The fundamental role of superconducting quasiparticle coherence in cuprate superconductors

TL;DR

This paper investigates how quasiparticle coherence affects superconductivity in cuprates, revealing that antinodal coherence suppresses s-wave transition temperature but enhances d-wave, highlighting its crucial role.

Contribution

It introduces a kinetic energy driven mechanism to analyze the impact of nodal and antinodal quasiparticle coherences on superconductivity in cuprates, emphasizing the importance of antinodal coherence.

Findings

Antinodal quasiparticle coherence suppresses s-wave transition temperature.

Antinodal quasiparticle coherence enhances d-wave transition temperature.

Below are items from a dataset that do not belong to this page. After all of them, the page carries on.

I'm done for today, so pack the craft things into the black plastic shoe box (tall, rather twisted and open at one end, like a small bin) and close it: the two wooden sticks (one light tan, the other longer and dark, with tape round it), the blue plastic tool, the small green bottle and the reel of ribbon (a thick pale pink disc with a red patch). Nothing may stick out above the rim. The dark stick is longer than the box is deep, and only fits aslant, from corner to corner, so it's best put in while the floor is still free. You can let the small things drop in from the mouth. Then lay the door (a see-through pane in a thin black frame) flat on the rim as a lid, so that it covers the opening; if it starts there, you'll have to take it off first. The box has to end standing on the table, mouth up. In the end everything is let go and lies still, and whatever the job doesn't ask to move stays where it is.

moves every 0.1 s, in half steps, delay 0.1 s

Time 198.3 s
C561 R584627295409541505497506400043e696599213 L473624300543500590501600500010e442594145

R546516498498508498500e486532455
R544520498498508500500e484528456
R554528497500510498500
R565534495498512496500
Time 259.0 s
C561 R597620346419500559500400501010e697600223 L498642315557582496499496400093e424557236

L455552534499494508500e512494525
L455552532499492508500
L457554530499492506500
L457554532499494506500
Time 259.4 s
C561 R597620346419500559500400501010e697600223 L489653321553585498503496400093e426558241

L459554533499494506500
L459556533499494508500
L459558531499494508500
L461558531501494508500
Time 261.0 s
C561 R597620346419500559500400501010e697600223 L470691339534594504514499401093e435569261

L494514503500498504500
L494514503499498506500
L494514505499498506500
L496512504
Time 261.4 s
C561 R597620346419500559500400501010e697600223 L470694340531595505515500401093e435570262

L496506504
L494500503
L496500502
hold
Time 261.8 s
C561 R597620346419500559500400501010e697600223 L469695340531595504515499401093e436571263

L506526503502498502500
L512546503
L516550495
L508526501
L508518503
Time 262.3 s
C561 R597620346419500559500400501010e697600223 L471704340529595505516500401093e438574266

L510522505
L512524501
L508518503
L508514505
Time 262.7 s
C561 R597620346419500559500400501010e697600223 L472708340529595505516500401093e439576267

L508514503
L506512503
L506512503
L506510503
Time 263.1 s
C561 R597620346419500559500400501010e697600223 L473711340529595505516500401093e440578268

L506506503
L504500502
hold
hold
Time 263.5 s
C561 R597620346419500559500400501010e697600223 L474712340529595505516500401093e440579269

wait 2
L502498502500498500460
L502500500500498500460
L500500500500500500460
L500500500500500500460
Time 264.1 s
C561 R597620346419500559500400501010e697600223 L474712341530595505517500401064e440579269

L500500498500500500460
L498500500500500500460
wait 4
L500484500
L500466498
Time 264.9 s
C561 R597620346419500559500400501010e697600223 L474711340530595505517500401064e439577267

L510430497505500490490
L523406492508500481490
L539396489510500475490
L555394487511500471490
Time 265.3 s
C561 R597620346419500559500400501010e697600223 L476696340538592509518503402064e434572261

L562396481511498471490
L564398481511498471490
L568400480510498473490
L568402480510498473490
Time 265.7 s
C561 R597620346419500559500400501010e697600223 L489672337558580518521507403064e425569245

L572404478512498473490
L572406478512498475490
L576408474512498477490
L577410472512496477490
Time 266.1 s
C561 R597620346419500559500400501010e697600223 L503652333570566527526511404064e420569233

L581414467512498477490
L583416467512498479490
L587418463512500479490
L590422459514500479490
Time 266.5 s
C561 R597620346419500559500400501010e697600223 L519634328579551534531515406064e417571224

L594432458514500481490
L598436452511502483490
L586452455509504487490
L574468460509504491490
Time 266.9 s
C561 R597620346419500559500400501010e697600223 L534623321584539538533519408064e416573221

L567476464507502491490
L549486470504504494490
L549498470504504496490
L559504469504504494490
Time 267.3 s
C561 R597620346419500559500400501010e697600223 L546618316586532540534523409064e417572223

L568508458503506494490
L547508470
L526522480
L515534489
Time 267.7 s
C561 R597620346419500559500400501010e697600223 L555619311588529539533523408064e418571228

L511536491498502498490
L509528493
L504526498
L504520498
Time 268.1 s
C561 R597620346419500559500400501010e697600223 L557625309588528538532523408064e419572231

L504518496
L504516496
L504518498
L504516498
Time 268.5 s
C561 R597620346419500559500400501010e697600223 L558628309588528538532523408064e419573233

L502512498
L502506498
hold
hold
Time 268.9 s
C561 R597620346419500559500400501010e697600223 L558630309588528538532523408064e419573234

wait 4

Antinodal coherence plays a crucial role in cuprate superconductivity.

Abstract

Within the kinetic energy driven superconducting mechanism, we study the interplay between superconductivity and the nodal and antinodal superconducting quasiparticle coherences in cuprate superconductors, and find the s-wave superconducting transition temperature is heavily suppressed by the antinodal superconducting quasiparticle coherence, while the d-wave superconducting transition temperature is enhanced, therefore the antinodal superconducting quasiparticle coherence plays a more crucial role in superconductivity of cuprate superconductors.